Age stratified results for
incidence, clinical incidence and
severe case incidence may also be included in the
output if desired and must be specified in the parameter list (see
get_parameters()
for more details and Demography
for an example). These inputs will add extra columns to the output for
the number of infections (n_
) and the sum
of probabilities of infection (p_
) for the
relevant total, clinical or severe incidences for each specified age
group.
Where treatments are specified,
n_treated
will report the number that have received
treatment. Where bed nets are distributed,
net_usage
specifies the number sleeping under a bednet.
These outputs can then be visualised, such as the population changes
in states.
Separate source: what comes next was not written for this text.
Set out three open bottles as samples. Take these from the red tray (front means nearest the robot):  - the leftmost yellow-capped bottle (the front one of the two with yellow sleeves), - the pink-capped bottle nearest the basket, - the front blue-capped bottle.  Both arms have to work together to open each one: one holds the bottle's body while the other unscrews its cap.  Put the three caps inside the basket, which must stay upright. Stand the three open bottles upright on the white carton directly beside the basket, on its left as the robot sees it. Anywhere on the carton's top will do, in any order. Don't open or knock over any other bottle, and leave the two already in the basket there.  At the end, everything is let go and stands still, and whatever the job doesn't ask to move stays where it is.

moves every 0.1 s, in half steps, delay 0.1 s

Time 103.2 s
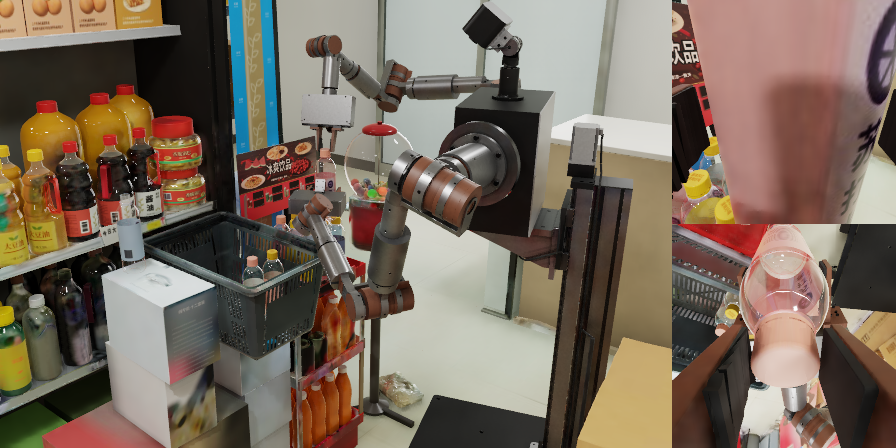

Another key output is the prevalence of detectable infections
between the ages of 2-10 (PfPR2-10), which can be
obtained by dividing n_detect_lm_730_3650
by
n_age_730_3650
.
# Define vector of column names to plot
cols_to_plot <- paste0(c("S","D","A","U","Tr"),"_count")
# Create plotting function
states_plot <- function(sim){
# Set up plot with first state
plot(x = sim$timestep, y = sim[,cols_to_plot[1]],
type = "l", col = cols[1], ylim = c(0,80),
ylab = "Population size", xlab = "Days",
xaxs = "i", yaxs = "i", lwd = 2)
# Add remaining states
sapply(2:5, function(x){
points(x = sim$timestep, y = sim[,cols_to_plot[x]],
type = "l", lwd = 2, col = cols[x])})
grid(lty = 2, col = "grey80", lwd = 0.5)
# Add legend
legend("topleft", legend = c("S","D","A","U","Tr"), col = cols,
lty = 1, lwd = 2, bty = "n", ncol = 3, cex = 0.7)
}
par(mfrow = c(1,2))
states_plot(test_sim)
# Calculate Pf PR 2-10
test_sim$PfPR2_10 <- test_sim$n_detect_lm_730_3650/test_sim$n_age_730_3650
# Plot Pf PR 2-10
plot(x = test_sim$timestep, y = test_sim$PfPR2_10, type = "l",
col = cols[7], ylim = c(0,1), lwd = 2,
ylab = expression(paste(italic(Pf),"PR"[2-10])), xlab = "Days",
xaxs = "i", yaxs = "i")
grid(lty = 2, col = "grey80", lwd = 0.5)
Note that the model will not begin simulations from an equilibrium
state as default (as in the simulation above). To begin the simulation
at approximate equilibrium conditions, please use the
set_equilibrium()
function, which requires you to specify
an initial EIR value:
params <- get_parameters() |>
set_equilibrium(init_EIR = 5)
test_sim_eq <- run_simulation(timesteps = 100, parameters = params)
par(mfrow = c(1,2))
states_plot(test_sim_eq)
# Calculate Pf PR 2-10
test_sim_eq$PfPR2_10 <- test_sim_eq$n_detect_lm_730_3650/test_sim_eq$n_age_730_3650
# Plot Pf PR 2-10
plot(x = test_sim_eq$timestep, y = test_sim_eq$PfPR2_10, type = "l",
col = cols[7], ylim = c(0,1),
ylab = expression(paste(italic(Pf),"PR"[2-10])), xlab = "Days",
xaxs = "i", yaxs = "i", lwd = 2)
grid(lty = 2, col = "grey80", lwd = 0.5)
The get_parameters()
function generates a complete
parameter set that may be fed into run_simulation()
. A
number of helper functions have been designed to assist
in changing and setting key parameters, which are explained across the
remaining vignettes.
Some parameters (e.g. population size, age group rendering, setting
seasonality) must still be replaced directly. When this is the case,
care must be taken to ensure the replacement parameters are in the same
class as the default parameters (e.g. if the parameter is a numeric, its
replacement must also be numeric, if logical, the replacement must also
be logical). Parameters are replaced by passing a list of named
parameters to the get_parameters()
function using the
overrides
argument. The following example shows how to
change the human_population
parameter.
# Use get_parameters(overrides = list(...))) to set new parameters
new_params <- get_parameters(overrides = list(human_population = 200))
While other parameters can be changed individually, we do not generally recommended adjusting these without a detailed understanding of how this will impact the model assumptions. We strongly encourage users to stick with the parameter setting functions and methods described in these vignettes when adjusting parameter settings.
The malariasimulation
package has the capacity to
simulate malaria transmission for a range of seasonal transmission
profiles. This is achieved by specifying an annual rainfall profile that
shapes mosquito population dynamics, thereby impacting malaria
transmission. Please see the Umbrella package for
instructions on generating seasonality parameters.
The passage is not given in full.